鼻水が詰まって呼吸がしにくくなることで開口呼吸を起こしたり、重症化して肺炎を起こすことで呼吸の問題を引き起こします。
・ポリープや異物による閉塞
鼻や喉の内部に異物が詰まったり、ポリープや腫瘍などが発生することで空気の通り道が遮断され、呼吸のトラブルを引き起こすことがあります。特に若い猫ちゃんではポリープが、高齢の猫ちゃんでは腫瘍が発生しやすいことが知られています。
・猫喘息/慢性気管支炎
慢性的な気管支の炎症が原因で、咳などの症状を引き起こす疾患です。アレルギーなどが原因と言われていますが、はっきりとした原因は分かっていません。炎症でダメージを受けた気管支はウイルスや細菌などの感染に弱いため、二次感染を生じて病態が悪化することもあります。
咳が特徴的な症状であり、突然咳き込んで苦しそうな様子が見られることがあります。
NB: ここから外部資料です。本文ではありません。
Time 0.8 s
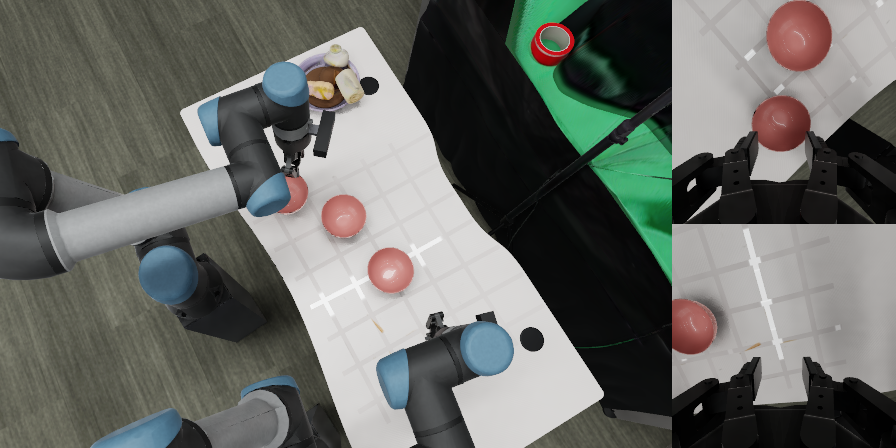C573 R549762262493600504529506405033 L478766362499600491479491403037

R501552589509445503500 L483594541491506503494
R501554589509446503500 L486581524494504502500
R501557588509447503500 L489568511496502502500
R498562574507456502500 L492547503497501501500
肺炎を合併することで呼吸困難に陥り、命の危機に陥ることもあります。
・心臓病
心臓病により血液の循環が悪くなると、肺や胸腔内に体液が貯留し、呼吸器のトラブルを引き起こすことがあります。肺胞内に液体が溜まった状態を「肺水腫」と呼びます。肺水腫を発症すると、肺胞で酸素を取り込むことができなくなり、呼吸困難に陥ります。また胸腔内に溜まった液体を「胸水」と呼びます。胸水が著しく貯留すると、肺が空気で膨らむのを妨げ、呼吸がしにくくなります。
その他の原因
呼吸器や心臓に問題がない場合でも、さまざまな原因で猫ちゃんの呼吸が速くなることがあります。以下にその一部をご紹介します。
・運動
人間や他の動物と同じように、猫ちゃんも運動により呼吸が速くなります。通常はしばらく休むことで徐々に落ち着いてきます。
・体温調節
わんちゃんや猫ちゃんは人間と違って汗をかいて体温を下げるといった仕組みがありません。その代わりに、呼吸により体温調節を行います。猫ちゃんはわんちゃんのように舌を出して呼吸することはなく、呼吸を速くして体温を下げようとします。
・ストレス
不安や恐怖、緊張などのストレスにより交感神経が刺激され、呼吸が速くなることがあります。また興奮状態でも呼吸が速くなる場合があります。
・痛み
外傷や骨折などの痛みにより呼吸が速くなることがあります。
猫の呼吸が荒い時の対処法
呼吸器のトラブルは命に直結する問題です。安静時や睡眠時に呼吸が速い様子が見られたり、口を開けて苦しそうに呼吸している様子が見られた場合は、すぐに動物病院に相談するようにしましょう。
強いストレスがかかっている場合や興奮時など、明らかな原因が分かっている場合は猫ちゃんが落ち着くまで様子を見ても問題ありません。しかし、なかなか正常な呼吸に戻らない場合や、判断に迷う場合、まずは動物病院に相談することをおすすめします。
動物病院へ向かう際、急な移動で猫ちゃんを興奮させてしまうと、呼吸のさらなる悪化を招くおそれがあります。日頃からキャリーバッグに慣れさせておくといざという時に安心です。